L.G. (Freck) Shivelbine, Mayor Al Spradling III, KFVS-TV's Mary-Ann Maloney and Southeast Missourian editor Joe Sullivan will perform as the Hoover Quartet tonight at Southeast Missouri State University.
Harold Lichtenegger taught band in the Puxico schools for 25 years before a stroke forced him to retire in 1992. The 53-year-old was paralyzed on his left side and has lost some of his peripheral vision.
But he has learned ways to compensate for his disability, and at one point in tonight's 15th annual Olde-Tyme Band Concert will take the baton from Southeast Symphonic Wind Ensemble conductor Dr. Robert Gifford. Lichtenegger will conduct in public for the first time since his stroke, a march by a favorite composer John Philip Sousa.
Also on the evening's bill are flutist Paul Thompson; the Air Force ROTC Straight Arrow Drill Team; the Collegiate Ringers handbell ensemble of Centenary United Methodist Church; and the Hoover Quartet, a novelty act in which four well-known Cape Girardeau personages will attempt music on three vacuum cleaners and a floor polisher.
The Hoovers are Cape Girardeau Mayor Al Spradling III, KFVS-TV anchor Mary-Ann Maloney, Southeast Missourian editor Joe Sullivan and L.G. (Freck) Shivelbine of Shivelbine's Music Store.
The concert will begin at 7:30 p.m. in the University Center Ballroom at Southeast. Admission is $5 for adults, $3.50 for seniors and students under 18, and $2 with a university ID.
Proceeds from the concert will go toward helping endow a music scholarship in Lichtenegger's name at the university. About $8,500 has been raised so far, most of it through a dance organized by his brother John about three years ago. The amount needed to endow the scholarship is $10,000.
Lichtenegger, who now lives at Wappapello Lake, grew up in Jackson. He and his wife Anita met in the late 1960s when both played in the Golden Eagles. He is a past president of the Southeast Missouri Music Educators Association and was on the board of the Missouri Music Educators Association.
He has made a major recovery from the stroke and didn't lose any of his learned knowledge. He walks with difficulty and has been using a wheelchair recently because of a foot infection.

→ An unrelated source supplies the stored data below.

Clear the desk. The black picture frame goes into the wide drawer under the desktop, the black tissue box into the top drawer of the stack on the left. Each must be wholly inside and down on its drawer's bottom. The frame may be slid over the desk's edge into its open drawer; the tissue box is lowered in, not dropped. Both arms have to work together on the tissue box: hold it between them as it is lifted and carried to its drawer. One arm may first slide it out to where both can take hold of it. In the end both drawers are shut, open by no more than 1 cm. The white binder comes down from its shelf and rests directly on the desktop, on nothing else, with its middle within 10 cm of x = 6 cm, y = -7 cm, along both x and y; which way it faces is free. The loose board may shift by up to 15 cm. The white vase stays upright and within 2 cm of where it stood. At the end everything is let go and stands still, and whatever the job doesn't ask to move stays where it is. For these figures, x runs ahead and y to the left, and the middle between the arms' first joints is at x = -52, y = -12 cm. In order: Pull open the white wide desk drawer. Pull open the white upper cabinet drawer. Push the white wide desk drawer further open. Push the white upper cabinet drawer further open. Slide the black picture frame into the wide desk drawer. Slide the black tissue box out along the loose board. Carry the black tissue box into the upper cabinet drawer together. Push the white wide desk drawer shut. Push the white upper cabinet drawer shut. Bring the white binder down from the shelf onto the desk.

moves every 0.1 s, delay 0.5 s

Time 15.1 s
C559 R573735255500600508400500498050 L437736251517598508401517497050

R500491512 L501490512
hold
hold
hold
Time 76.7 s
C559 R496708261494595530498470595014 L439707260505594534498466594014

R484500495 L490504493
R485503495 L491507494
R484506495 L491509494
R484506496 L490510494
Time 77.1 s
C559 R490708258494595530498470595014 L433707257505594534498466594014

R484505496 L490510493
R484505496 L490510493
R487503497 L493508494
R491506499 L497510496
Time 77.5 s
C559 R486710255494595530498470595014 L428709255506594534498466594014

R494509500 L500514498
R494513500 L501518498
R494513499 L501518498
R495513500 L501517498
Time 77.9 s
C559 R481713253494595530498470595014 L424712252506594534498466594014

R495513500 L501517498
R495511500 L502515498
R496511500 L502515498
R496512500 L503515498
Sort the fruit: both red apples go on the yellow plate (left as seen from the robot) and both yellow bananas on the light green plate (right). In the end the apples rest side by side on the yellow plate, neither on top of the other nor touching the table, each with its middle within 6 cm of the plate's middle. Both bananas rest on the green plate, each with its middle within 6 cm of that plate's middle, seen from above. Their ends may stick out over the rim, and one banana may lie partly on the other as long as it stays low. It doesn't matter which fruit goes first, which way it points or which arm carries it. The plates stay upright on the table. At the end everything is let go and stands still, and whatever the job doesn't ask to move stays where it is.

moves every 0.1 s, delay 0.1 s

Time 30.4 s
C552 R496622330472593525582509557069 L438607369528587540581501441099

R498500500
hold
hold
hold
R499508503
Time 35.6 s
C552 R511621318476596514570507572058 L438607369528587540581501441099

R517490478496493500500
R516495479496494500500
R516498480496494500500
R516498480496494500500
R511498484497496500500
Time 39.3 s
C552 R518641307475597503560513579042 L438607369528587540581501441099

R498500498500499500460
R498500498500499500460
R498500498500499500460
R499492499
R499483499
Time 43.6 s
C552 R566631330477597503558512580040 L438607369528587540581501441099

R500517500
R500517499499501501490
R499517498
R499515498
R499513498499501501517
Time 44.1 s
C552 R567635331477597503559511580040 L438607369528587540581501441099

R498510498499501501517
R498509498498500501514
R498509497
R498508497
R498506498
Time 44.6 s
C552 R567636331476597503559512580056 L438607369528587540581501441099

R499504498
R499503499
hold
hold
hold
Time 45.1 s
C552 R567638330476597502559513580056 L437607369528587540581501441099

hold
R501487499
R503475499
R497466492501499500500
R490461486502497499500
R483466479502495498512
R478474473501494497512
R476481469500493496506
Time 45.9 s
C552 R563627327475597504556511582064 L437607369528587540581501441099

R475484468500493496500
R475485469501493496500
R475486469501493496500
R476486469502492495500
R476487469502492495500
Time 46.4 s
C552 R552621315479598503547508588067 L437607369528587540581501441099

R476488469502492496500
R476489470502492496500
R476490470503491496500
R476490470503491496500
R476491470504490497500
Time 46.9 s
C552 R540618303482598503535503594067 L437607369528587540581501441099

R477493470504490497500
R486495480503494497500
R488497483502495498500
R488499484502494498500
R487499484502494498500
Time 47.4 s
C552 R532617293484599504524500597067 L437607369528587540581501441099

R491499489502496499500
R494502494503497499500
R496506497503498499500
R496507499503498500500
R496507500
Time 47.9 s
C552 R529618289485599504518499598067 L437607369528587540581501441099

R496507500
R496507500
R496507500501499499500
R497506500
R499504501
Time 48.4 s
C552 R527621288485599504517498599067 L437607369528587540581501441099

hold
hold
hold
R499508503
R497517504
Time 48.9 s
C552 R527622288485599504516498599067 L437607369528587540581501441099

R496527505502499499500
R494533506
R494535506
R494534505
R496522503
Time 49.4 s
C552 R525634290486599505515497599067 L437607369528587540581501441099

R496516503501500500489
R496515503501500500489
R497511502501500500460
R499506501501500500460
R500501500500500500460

Tonight's concert excites him. "It's going to be a great mental boost to conduct," he says.
Having a scholarship in his name is important to him, Lichtenegger said, because it will reward future students and remind them of his example -- that of someone who as a sixth-grader watched LeRoy Mason conduct the Jackson High School Band and knew he wanted to do that, too.
"LeRoy Mason was my mentor," he said of Mason, the legendary director of Southeast's marching band from 1957 to 1976. became a legendary Southeast band director. "If it wasn't for Leroy Mason I wouldn't have had those 25 years."